Las bóvedas de la nave central se encuentran decoradas con plafones pintados, en el presbiterio la obra es de Francisco Llácer Valdermont, también conocido con el apellido Bolderman, (* Valencia 1781 † Valencia 08-07-1857) y representa a Dios Padre entre nubes, realizadas entre 1825 y 1829, mientras que en la nave central hay cinco plafones rectangulares pintados con la técnica de "al seco" por Vicente Castelló Amat (* Valencia 1787 † Madrid 02-06-1860) representando diversas escenas de la Pasión de Cristo. Comenzando por la cabecera y en dirección a los pies vemos las siguientes escenas: Jesús en el Pretorio, Jesús ante el Sanedrín, El Prendimiento, la Oración en el Huerto y el Lavatorio. Están fechadas entre 1828 y 1829.

Capilla de la Comunión A los pies de la iglesia, se encuentra la capilla de la Comunión. Situada en el lado de la epístola, la capilla de planta rectangular fue realizada en el siglo XVII con bóveda rebajada de dos tramos separadas por un arco fajón. Esta tiene en la bóveda diversas pinturas al fresco con desigual estado de conservación que representan la Asunción de la Virgen a los Cielos y en la zona de transición de ambos tramos junto a dos medallones con alegorías, los cuatro doctores de la iglesia latina (san Gregorio Magno, san Jerónimo, san Agustín y san Ambrosio) recibiendo la divina sabiduría. Obra del pintor valenciano Vicente López. El segundo fresco fue destruido durante la Guerra Civil y representaba a un ángel señalando la Eucaristía.
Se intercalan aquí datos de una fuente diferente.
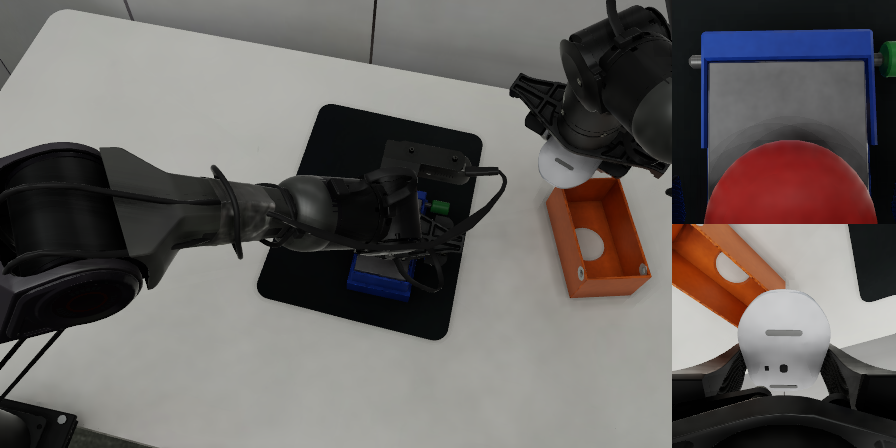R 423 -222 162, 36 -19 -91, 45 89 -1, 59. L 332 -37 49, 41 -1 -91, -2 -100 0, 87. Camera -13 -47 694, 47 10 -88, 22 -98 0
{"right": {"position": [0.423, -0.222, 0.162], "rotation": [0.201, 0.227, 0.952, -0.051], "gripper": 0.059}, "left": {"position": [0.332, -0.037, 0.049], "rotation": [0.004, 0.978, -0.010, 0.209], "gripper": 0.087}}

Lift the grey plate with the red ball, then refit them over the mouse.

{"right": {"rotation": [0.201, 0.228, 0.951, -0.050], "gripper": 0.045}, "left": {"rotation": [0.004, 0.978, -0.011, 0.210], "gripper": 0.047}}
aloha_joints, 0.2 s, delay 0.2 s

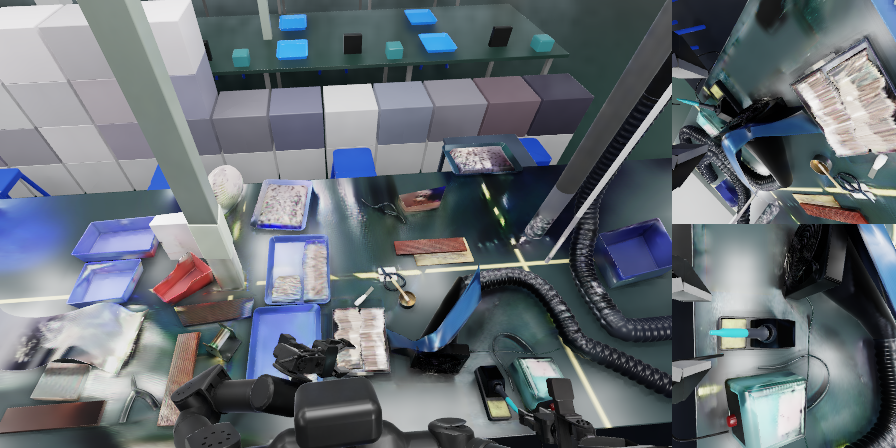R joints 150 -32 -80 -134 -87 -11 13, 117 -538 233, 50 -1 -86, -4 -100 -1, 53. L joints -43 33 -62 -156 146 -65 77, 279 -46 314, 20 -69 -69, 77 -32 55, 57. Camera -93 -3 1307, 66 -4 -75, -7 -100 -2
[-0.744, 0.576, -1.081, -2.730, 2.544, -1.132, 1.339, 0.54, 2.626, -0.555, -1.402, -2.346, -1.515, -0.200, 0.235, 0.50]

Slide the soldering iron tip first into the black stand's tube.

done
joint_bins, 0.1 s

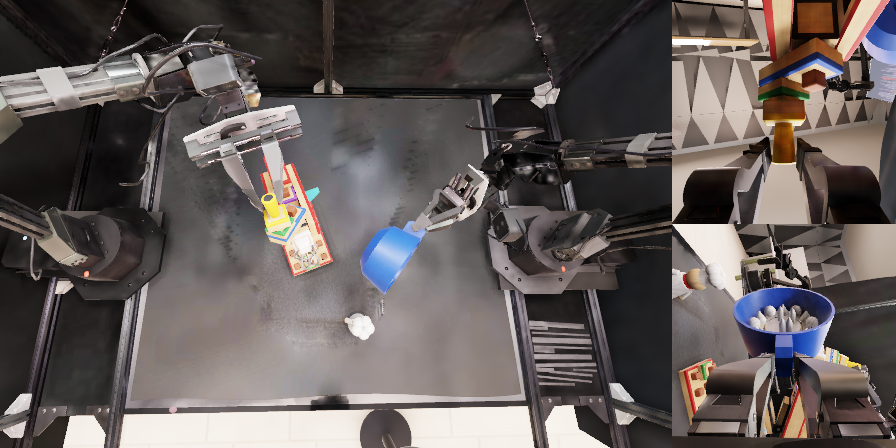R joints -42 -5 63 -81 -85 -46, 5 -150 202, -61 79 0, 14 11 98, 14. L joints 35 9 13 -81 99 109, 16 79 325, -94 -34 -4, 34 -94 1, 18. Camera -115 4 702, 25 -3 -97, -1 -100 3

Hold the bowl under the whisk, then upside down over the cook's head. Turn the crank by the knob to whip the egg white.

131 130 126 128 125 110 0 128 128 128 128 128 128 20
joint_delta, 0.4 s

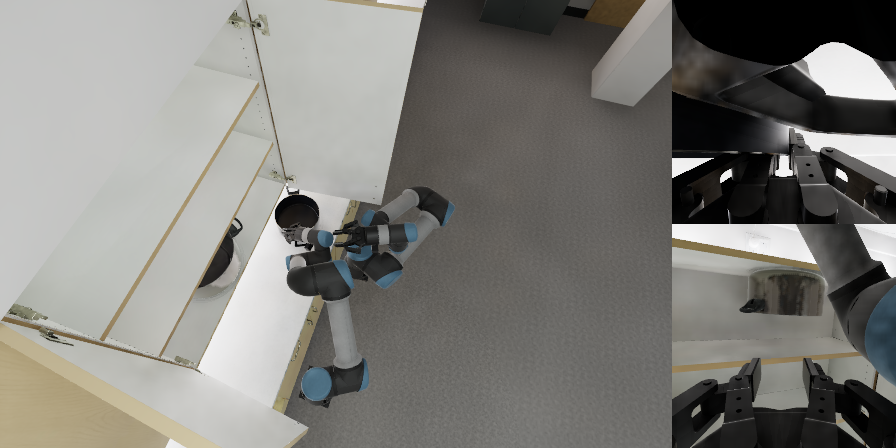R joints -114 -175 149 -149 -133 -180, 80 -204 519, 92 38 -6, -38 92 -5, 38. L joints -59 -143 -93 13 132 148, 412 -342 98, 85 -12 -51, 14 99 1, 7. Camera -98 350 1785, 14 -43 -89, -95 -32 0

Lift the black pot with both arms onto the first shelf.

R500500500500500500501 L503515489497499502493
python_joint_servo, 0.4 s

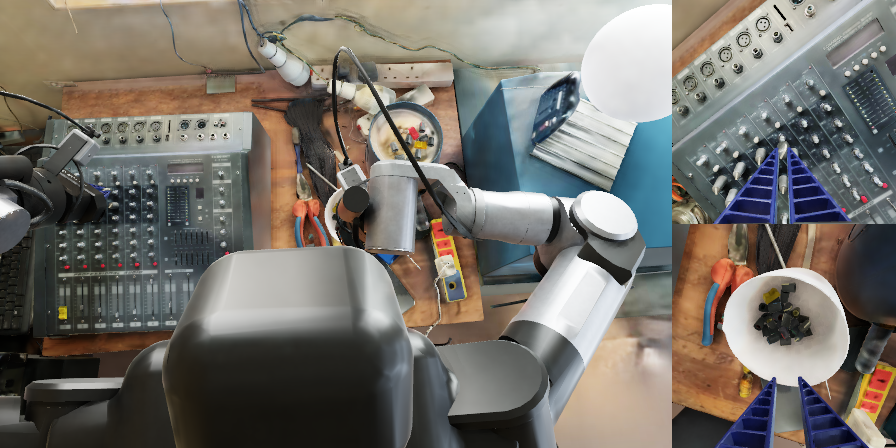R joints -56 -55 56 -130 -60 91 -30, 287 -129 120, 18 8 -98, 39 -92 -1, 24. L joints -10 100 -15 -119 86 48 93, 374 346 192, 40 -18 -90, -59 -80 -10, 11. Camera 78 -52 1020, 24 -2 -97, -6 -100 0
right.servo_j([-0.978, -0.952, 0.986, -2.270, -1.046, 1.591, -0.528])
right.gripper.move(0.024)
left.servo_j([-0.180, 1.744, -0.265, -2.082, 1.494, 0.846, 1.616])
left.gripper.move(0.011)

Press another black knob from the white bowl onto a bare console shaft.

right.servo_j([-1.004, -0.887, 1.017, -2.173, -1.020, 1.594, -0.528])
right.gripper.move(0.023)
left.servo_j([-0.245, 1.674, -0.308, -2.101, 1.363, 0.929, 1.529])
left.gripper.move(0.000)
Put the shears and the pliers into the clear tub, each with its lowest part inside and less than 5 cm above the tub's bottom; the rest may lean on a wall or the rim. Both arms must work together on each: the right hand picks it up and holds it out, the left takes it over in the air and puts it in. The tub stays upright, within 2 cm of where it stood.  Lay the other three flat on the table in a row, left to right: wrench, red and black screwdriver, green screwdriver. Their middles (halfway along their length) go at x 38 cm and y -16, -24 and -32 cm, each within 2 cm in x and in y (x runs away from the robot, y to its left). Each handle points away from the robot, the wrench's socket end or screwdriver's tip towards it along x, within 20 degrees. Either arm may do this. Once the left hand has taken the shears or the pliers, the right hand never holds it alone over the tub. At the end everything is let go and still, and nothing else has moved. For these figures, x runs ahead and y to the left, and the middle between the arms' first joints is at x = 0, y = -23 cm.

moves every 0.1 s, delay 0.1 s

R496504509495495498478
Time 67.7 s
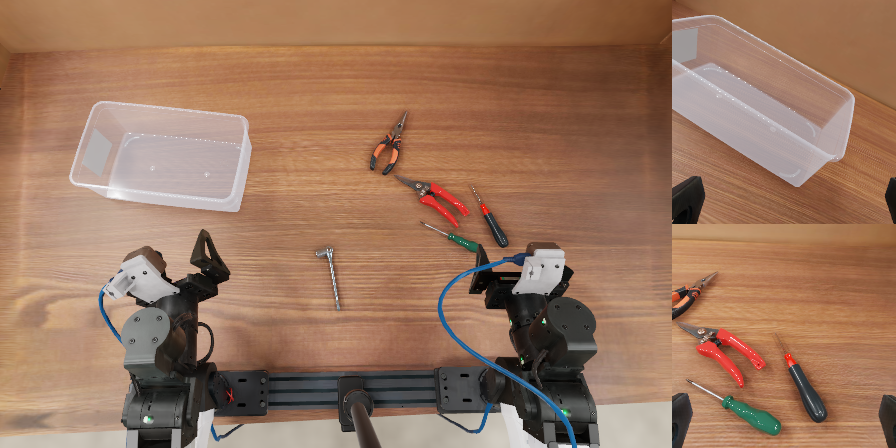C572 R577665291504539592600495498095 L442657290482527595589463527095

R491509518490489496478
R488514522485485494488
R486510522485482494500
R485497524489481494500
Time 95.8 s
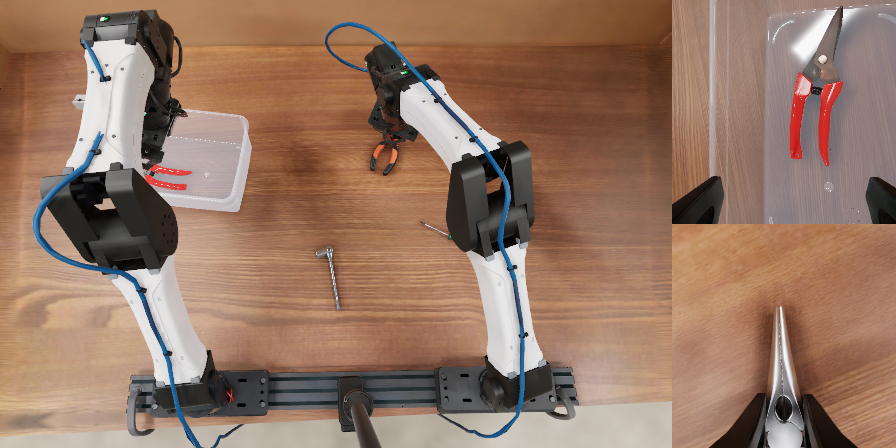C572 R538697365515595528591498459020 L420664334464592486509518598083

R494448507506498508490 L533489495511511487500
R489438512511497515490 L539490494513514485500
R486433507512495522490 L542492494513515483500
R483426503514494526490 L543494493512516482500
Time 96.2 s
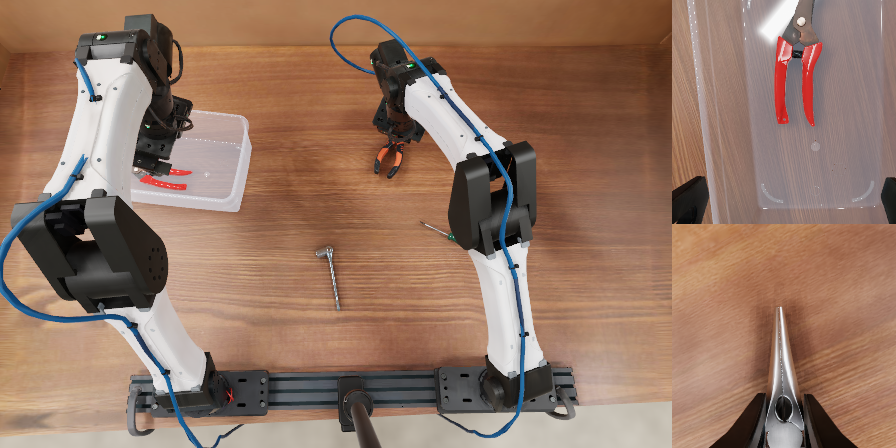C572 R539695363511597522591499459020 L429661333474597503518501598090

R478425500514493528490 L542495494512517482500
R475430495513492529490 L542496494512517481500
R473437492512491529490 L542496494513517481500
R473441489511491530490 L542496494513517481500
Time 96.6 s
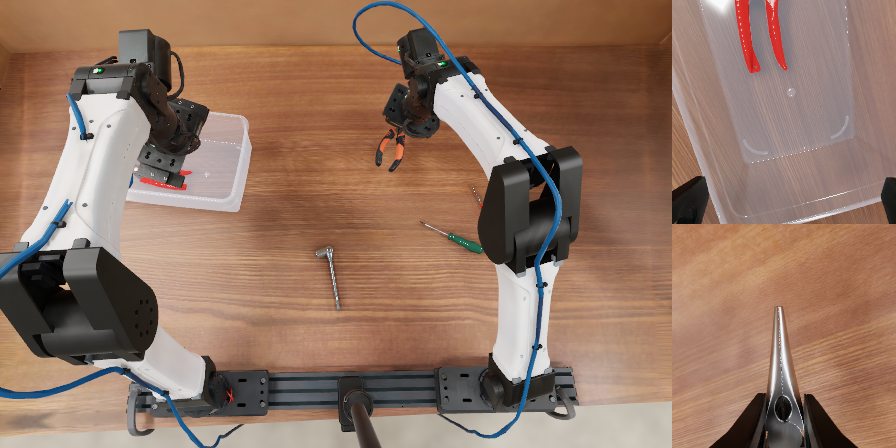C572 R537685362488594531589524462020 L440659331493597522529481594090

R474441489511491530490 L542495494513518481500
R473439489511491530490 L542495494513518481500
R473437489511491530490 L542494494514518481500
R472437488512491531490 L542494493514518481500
En 1683 el conde de Cirat, hizo donación de una parte de su casa señorial, contigua a la iglesia, para la construcción de la capilla de la Comunión y se le compensa con el palco enverjado a la nave, sobre la capilla del Santo Sepulcro.

El templo tiene dos portadas, ambas muy sencillas, la recayente a la calle Salvador es adintelada de estilo barroco contenido, sobre la cornisa, dos adornos bulbiformes flanquean una hornacina (hoy vacía). La decoración de la portada es de carácter pictórico. A ambos lados podemos ver una imagen de santo Tomás de Villanueva (a la izquierda) mientras que a la derecha vemos representado a san Vicente Ferrer. En el centro cuatro pequeños angelillos portan elementos de la Pasión de Cristo: esponja, lanza, tenazas y martillo. La reforma de la portada realizada en el año 2014 por el arquitecto Pablo Griñena Pérez ha recuperado parte de su policromía original perdida. Se puede leer una inscripción pictórica recuperada que dice: XPS PASSES PRONOBIS cuya traducción es: Cristo (XPS) padeció por nosotros.

La portada oeste situada en la calle Trinitarios, es también adintelada y tiene una hornacina con un grupo de La Piedad. Por encima de esta portada encontramos una gran ventana adintelada tallada en piedra y modificada, ya que en origen era de estilo gótico.

La iglesia en la actualidad precisa de un proceso de restauración interior. En el interior se pueden observar grietas en las bóvedas que están siendo malamente controladas con redes de protección. En 1902 la titularidad de la parroquia del Salvador pasó a la iglesia de Santa Mónica que ahora toma el nombre de iglesia del Salvador y Santa Mónica.